《沧海一粟,志在晨昏——读黄佐<咏志二十首·其四>有感》
(正文)
第一次读到黄佐的这首诗时,我正对着窗外的梧桐树发呆。阳光透过叶隙洒在泛黄的书页上,那句“太仪运天地,日月相沉浮”突然让我心头一震——原来在四百年前的明朝,也曾有人为天地浩渺与人生须臾而叹息。

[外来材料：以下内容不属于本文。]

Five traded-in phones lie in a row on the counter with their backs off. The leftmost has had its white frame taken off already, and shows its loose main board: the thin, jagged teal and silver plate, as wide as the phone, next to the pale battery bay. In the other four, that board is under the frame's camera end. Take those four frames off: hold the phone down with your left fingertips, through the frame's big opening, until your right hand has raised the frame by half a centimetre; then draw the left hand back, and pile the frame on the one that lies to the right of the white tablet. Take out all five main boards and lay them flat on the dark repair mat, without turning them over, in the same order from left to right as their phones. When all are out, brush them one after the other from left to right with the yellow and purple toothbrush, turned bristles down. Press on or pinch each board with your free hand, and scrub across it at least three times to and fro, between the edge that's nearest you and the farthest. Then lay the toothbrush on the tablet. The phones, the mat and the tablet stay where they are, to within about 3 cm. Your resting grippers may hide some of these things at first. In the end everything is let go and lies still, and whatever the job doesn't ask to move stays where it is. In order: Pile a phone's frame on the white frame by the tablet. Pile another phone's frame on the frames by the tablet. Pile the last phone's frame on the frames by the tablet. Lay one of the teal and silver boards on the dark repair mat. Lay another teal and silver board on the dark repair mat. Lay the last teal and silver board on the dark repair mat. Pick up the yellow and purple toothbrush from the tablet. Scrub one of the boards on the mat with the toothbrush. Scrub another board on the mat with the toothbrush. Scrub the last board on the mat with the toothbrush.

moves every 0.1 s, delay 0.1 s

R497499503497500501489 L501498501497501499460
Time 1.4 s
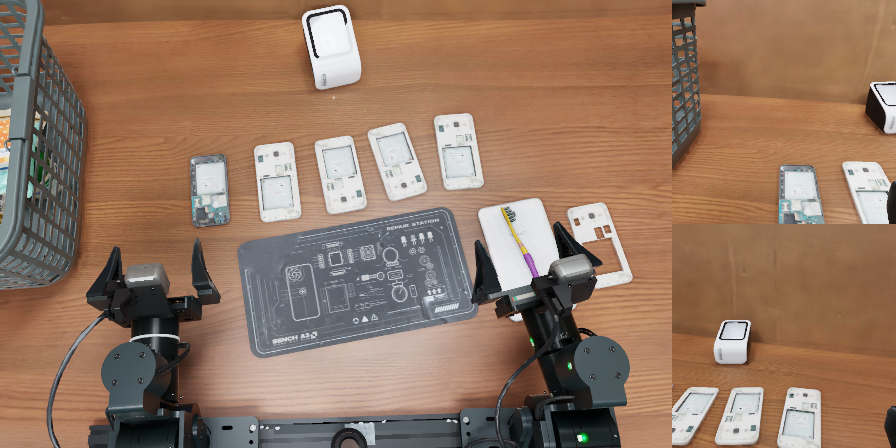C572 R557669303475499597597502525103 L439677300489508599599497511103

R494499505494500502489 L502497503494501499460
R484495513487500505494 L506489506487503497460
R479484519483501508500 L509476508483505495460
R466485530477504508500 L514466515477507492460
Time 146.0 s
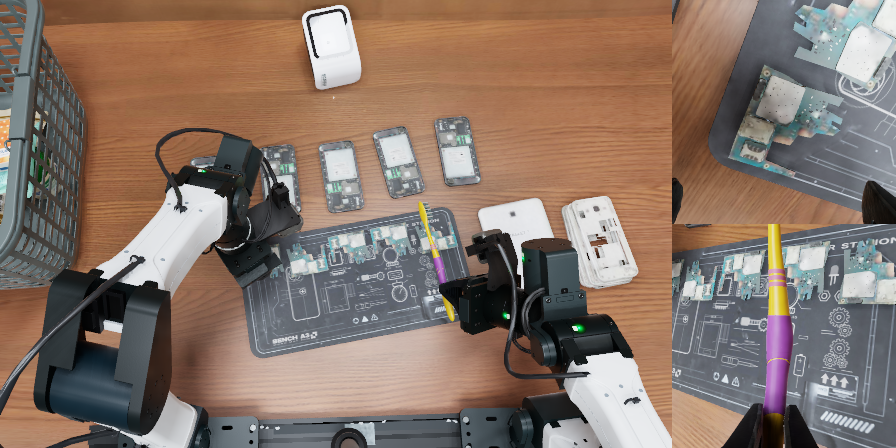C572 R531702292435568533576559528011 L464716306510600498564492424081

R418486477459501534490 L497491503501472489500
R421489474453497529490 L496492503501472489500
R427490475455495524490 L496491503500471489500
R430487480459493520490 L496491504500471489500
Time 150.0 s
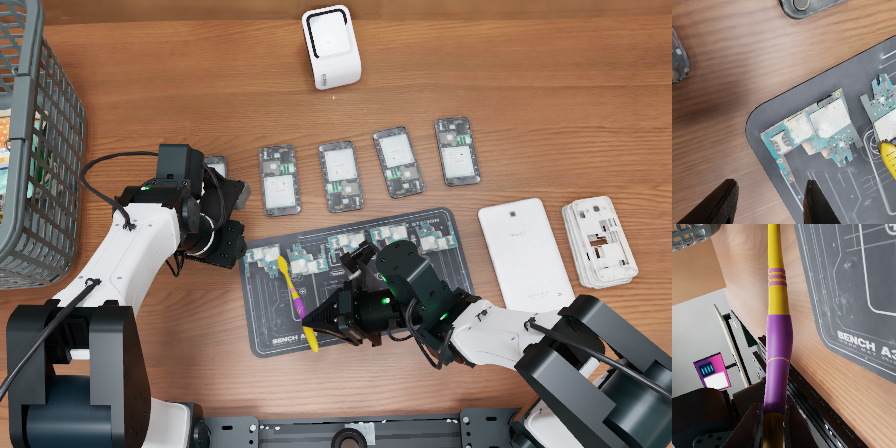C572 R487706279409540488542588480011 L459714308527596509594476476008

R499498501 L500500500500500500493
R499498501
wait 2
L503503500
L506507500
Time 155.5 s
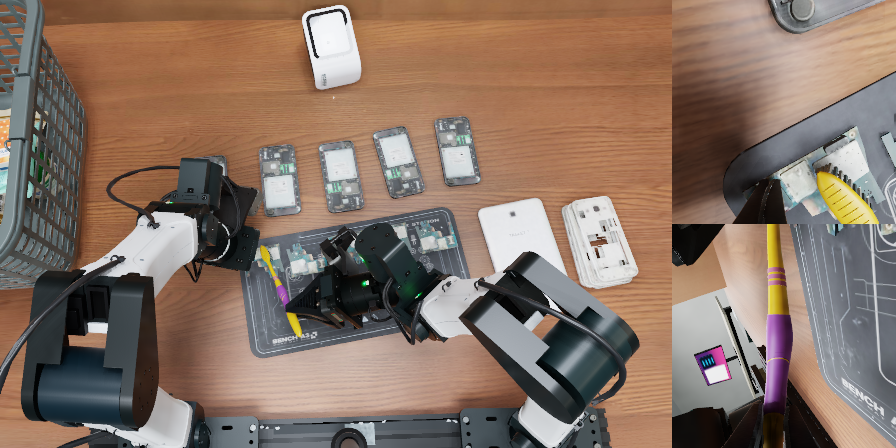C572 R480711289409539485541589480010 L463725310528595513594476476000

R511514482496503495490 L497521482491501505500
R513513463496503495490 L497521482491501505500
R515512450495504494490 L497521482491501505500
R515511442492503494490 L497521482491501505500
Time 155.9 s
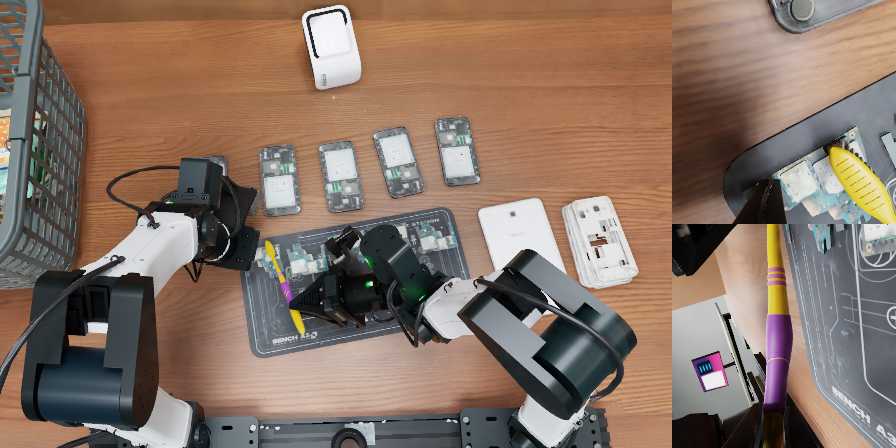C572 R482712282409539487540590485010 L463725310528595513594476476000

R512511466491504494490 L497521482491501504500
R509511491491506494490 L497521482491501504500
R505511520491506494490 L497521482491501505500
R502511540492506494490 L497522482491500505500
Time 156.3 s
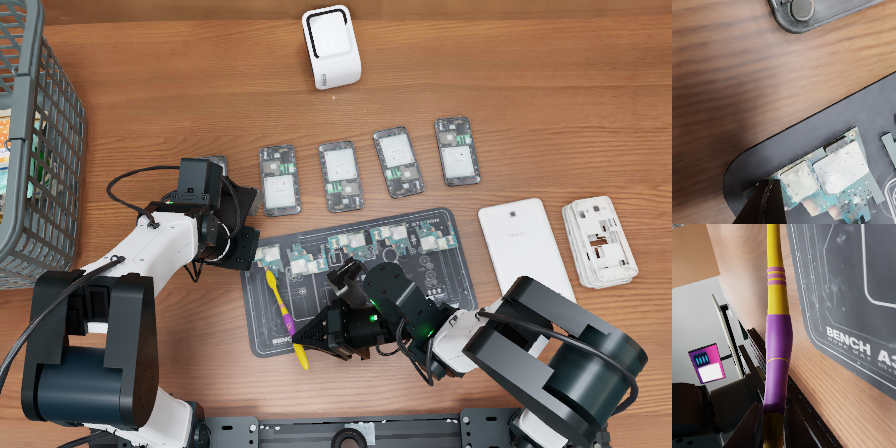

这首诗以宏大的宇宙视角开篇:“太仪”指代天地运行的法则,日月沉浮如同命运的齿轮永不停歇。诗人用“瀛海扬波”“巨鳌奠神州”的神话意象,描绘出自然力量的磅礴与不可抗逆。但最触动我的,是他在浩瀚时空背景下对个体价值的追问:“真宰每如兹,逝者何时休?”——既然天道永恒,生命为何如此短暂?
诗中提及的两个历史典故令我沉思良久。姬公(周公)为避管蔡之乱而隐退,孔子面对礼崩乐坏的周朝涕泪长流。他们皆怀济世之志,却生不逢时。诗人借此叩问:若不及早行动,再微小的理想也会如“毫末成山丘”般积重难返。这让我想起月考失利后自己的颓唐——总以为来自方长,却忘了时间已在踌躇间悄然流逝。
最震撼的是结尾的晨间场景:“鸡鸣盥漱初,营营何所求。”当世人忙于汲汲营营之时,诗人却在洗漱的片刻自省:这一切追逐究竟意义何在?这种清醒的诘问,像一面镜子照见我的日常:熬夜刷题时是否想过为何而学?追逐分数时可曾迷失本心?
语文老师曾说,读诗是与古人灵魂的对话。黄佐的诗让我看到明代士人的忧患意识,更让我意识到——生命的价值不在于长度,而在于是否在有限时光中点燃理想之火。就像天体运行自有轨迹,我们每个人亦是宇宙中的微小星辰,但即使转瞬即逝,也能照亮一方夜空。
如今我常于清晨诵读此诗。当第一声鸟鸣划破寂静,我会想起黄佐在盥漱时的顿悟,继而问自己:今日之“营营”,是否朝着真正的志向前行?或许这就是古典诗词的力量——它穿越时空,在少年心中种下思想的种子,让我们在浮躁世界中保持清醒,在平凡日常里看见永恒。
(教师评语) 本文以个人阅读体验为切入点,将诗歌解析与生活思考相结合,符合中学生认知水平。对“太仪”“瀛海”等意象的解读准确,姬公、仲尼典故的引用恰当深化了主题。尤为难得的是,作者将古典诗意与现代学业压力相映照,体现出对诗歌现实意义的挖掘。结尾以“星辰”作喻,既呼应开篇的宇宙视角,又升华了青年应有的价值追求。建议可进一步结合黄佐所处时代背景,分析其“咏志”与明代知识分子处境的关联,使论述更立体。总体而言,是一篇有情、有理、有思辨的佳作。